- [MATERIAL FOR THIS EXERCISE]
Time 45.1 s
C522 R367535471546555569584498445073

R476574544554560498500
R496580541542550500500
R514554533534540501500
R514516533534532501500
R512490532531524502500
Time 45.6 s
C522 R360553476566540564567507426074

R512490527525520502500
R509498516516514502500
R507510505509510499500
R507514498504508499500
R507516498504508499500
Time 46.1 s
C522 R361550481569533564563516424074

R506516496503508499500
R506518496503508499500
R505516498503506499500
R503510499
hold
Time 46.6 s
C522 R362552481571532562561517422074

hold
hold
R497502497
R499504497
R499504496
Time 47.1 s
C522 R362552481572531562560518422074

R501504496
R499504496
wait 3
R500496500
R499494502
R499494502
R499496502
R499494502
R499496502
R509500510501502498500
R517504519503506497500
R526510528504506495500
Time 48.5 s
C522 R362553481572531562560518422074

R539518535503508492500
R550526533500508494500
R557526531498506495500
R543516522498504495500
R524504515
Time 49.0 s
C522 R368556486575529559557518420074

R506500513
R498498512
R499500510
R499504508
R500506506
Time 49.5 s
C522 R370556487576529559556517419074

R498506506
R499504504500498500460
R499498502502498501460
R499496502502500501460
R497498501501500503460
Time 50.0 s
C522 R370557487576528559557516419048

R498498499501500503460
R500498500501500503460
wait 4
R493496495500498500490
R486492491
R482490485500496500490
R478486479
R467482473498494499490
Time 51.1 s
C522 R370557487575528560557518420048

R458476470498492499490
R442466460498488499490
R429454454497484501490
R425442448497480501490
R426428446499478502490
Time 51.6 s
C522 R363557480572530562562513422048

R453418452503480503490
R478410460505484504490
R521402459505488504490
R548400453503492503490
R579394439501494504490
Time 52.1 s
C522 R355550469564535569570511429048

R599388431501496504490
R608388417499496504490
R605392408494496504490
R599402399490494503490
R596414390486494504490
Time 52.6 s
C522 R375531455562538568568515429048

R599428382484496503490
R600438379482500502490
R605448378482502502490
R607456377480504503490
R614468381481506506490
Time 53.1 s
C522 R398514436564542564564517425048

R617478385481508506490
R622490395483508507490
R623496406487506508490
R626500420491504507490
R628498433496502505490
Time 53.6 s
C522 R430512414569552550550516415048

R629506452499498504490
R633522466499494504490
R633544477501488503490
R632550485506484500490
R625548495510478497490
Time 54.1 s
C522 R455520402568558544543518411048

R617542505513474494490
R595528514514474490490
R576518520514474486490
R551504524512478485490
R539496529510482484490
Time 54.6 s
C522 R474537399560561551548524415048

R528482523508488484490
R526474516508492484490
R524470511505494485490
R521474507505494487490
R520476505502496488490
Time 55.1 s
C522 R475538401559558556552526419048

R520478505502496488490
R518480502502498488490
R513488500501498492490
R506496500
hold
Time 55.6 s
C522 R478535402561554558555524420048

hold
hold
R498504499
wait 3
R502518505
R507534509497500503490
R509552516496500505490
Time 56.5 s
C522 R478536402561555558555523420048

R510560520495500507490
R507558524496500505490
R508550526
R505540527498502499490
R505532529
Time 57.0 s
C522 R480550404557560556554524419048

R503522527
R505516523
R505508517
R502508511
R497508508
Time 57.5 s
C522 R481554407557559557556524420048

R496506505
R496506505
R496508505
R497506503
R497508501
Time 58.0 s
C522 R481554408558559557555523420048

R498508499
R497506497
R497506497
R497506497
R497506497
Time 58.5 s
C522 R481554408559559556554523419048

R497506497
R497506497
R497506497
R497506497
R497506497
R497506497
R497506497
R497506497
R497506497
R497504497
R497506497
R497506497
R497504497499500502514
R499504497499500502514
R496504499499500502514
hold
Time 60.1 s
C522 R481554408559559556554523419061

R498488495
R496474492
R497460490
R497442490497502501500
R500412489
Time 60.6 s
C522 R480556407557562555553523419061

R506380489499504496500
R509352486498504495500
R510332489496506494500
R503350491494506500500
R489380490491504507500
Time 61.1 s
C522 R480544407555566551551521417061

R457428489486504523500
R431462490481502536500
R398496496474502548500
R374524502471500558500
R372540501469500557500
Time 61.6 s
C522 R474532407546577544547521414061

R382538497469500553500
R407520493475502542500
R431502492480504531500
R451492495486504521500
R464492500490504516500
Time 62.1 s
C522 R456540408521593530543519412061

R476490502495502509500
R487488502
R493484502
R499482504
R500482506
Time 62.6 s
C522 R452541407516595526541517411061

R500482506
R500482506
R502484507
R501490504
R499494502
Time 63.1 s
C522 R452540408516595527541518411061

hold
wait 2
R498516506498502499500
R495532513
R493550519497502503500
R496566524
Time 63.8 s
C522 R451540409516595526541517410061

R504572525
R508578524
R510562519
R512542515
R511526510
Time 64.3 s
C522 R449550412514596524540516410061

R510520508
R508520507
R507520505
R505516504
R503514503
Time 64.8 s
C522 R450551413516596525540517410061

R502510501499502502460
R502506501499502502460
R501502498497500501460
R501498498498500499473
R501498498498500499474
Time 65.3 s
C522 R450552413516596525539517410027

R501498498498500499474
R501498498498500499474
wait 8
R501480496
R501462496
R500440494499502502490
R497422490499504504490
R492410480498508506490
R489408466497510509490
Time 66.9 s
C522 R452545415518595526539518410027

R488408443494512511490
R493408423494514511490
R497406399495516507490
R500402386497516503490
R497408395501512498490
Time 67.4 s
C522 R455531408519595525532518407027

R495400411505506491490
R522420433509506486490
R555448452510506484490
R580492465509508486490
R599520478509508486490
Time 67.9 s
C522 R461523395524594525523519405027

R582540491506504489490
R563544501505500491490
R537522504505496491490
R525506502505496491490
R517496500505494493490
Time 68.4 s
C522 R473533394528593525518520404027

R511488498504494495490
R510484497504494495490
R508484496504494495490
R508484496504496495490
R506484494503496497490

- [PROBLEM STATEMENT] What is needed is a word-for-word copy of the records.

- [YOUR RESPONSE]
Time 45.1 s
C522 R367535471546555569584498445073

R476574544554560498500
R496580541542550500500
R514554533534540501500
R514516533534532501500
R512490532531524502500
Time 45.6 s
C522 R360553476566540564567507426074

R512490527525520502500
R509498516516514502500
R507510505509510499500
R507514498504508499500
R507516498504508499500
Time 46.1 s
C522 R361550481569533564563516424074

R506516496503508499500
R506518496503508499500
R505516498503506499500
R503510499
hold
Time 46.6 s
C522 R362552481571532562561517422074

hold
hold
R497502497
R499504497
R499504496
Time 47.1 s
C522 R362552481572531562560518422074

R501504496
R499504496
wait 3
R500496500
R499494502
R499494502
R499496502
R499494502
R499496502
R509500510501502498500
R517504519503506497500
R526510528504506495500
Time 48.5 s
C522 R362553481572531562560518422074

R539518535503508492500
R550526533500508494500
R557526531498506495500
R543516522498504495500
R524504515
Time 49.0 s
C522 R368556486575529559557518420074

R506500513
R498498512
R499500510
R499504508
R500506506
Time 49.5 s
C522 R370556487576529559556517419074

R498506506
R499504504500498500460
R499498502502498501460
R499496502502500501460
R497498501501500503460
Time 50.0 s
C522 R370557487576528559557516419048

R498498499501500503460
R500498500501500503460
wait 4
R493496495500498500490
R486492491
R482490485500496500490
R478486479
R467482473498494499490
Time 51.1 s
C522 R370557487575528560557518420048

R458476470498492499490
R442466460498488499490
R429454454497484501490
R425442448497480501490
R426428446499478502490
Time 51.6 s
C522 R363557480572530562562513422048

R453418452503480503490
R478410460505484504490
R521402459505488504490
R548400453503492503490
R579394439501494504490
Time 52.1 s
C522 R355550469564535569570511429048

R599388431501496504490
R608388417499496504490
R605392408494496504490
R599402399490494503490
R596414390486494504490
Time 52.6 s
C522 R375531455562538568568515429048

R599428382484496503490
R600438379482500502490
R605448378482502502490
R607456377480504503490
R614468381481506506490
Time 53.1 s
C522 R398514436564542564564517425048

R617478385481508506490
R622490395483508507490
R623496406487506508490
R626500420491504507490
R628498433496502505490
Time 53.6 s
C522 R430512414569552550550516415048

R629506452499498504490
R633522466499494504490
R633544477501488503490
R632550485506484500490
R625548495510478497490
Time 54.1 s
C522 R455520402568558544543518411048

R617542505513474494490
R595528514514474490490
R576518520514474486490
R551504524512478485490
R539496529510482484490
Time 54.6 s
C522 R474537399560561551548524415048

R528482523508488484490
R526474516508492484490
R524470511505494485490
R521474507505494487490
R520476505502496488490
Time 55.1 s
C522 R475538401559558556552526419048

R520478505502496488490
R518480502502498488490
R513488500501498492490
R506496500
hold
Time 55.6 s
C522 R478535402561554558555524420048

hold
hold
R498504499
wait 3
R502518505
R507534509497500503490
R509552516496500505490
Time 56.5 s
C522 R478536402561555558555523420048

R510560520495500507490
R507558524496500505490
R508550526
R505540527498502499490
R505532529
Time 57.0 s
C522 R480550404557560556554524419048

R503522527
R505516523
R505508517
R502508511
R497508508
Time 57.5 s
C522 R481554407557559557556524420048

R496506505
R496506505
R496508505
R497506503
R497508501
Time 58.0 s
C522 R481554408558559557555523420048

R498508499
R497506497
R497506497
R497506497
R497506497
Time 58.5 s
C522 R481554408559559556554523419048

R497506497
R497506497
R497506497
R497506497
R497506497
R497506497
R497506497
R497506497
R497506497
R497504497
R497506497
R497506497
R497504497499500502514
R499504497499500502514
R496504499499500502514
hold
Time 60.1 s
C522 R481554408559559556554523419061

R498488495
R496474492
R497460490
R497442490497502501500
R500412489
Time 60.6 s
C522 R480556407557562555553523419061

R506380489499504496500
R509352486498504495500
R510332489496506494500
R503350491494506500500
R489380490491504507500
Time 61.1 s
C522 R480544407555566551551521417061

R457428489486504523500
R431462490481502536500
R398496496474502548500
R374524502471500558500
R372540501469500557500
Time 61.6 s
C522 R474532407546577544547521414061

R382538497469500553500
R407520493475502542500
R431502492480504531500
R451492495486504521500
R464492500490504516500
Time 62.1 s
C522 R456540408521593530543519412061

R476490502495502509500
R487488502
R493484502
R499482504
R500482506
Time 62.6 s
C522 R452541407516595526541517411061

R500482506
R500482506
R502484507
R501490504
R499494502
Time 63.1 s
C522 R452540408516595527541518411061

hold
wait 2
R498516506498502499500
R495532513
R493550519497502503500
R496566524
Time 63.8 s
C522 R451540409516595526541517410061

R504572525
R508578524
R510562519
R512542515
R511526510
Time 64.3 s
C522 R449550412514596524540516410061

R510520508
R508520507
R507520505
R505516504
R503514503
Time 64.8 s
C522 R450551413516596525540517410061

R502510501499502502460
R502506501499502502460
R501502498497500501460
R501498498498500499473
R501498498498500499474
Time 65.3 s
C522 R450552413516596525539517410027

R501498498498500499474
R501498498498500499474
wait 8
R501480496
R501462496
R500440494499502502490
R497422490499504504490
R492410480498508506490
R489408466497510509490
Time 66.9 s
C522 R452545415518595526539518410027

R488408443494512511490
R493408423494514511490
R497406399495516507490
R500402386497516503490
R497408395501512498490
Time 67.4 s
C522 R455531408519595525532518407027

R495400411505506491490
R522420433509506486490
R555448452510506484490
R580492465509508486490
R599520478509508486490
Time 67.9 s
C522 R461523395524594525523519405027

R582540491506504489490
R563544501505500491490
R537522504505496491490
R525506502505496491490
R517496500505494493490
Time 68.4 s
C522 R473533394528593525518520404027

R511488498504494495490
R510484497504494495490
R508484496504494495490
R508484496504496495490
R506484494503496497490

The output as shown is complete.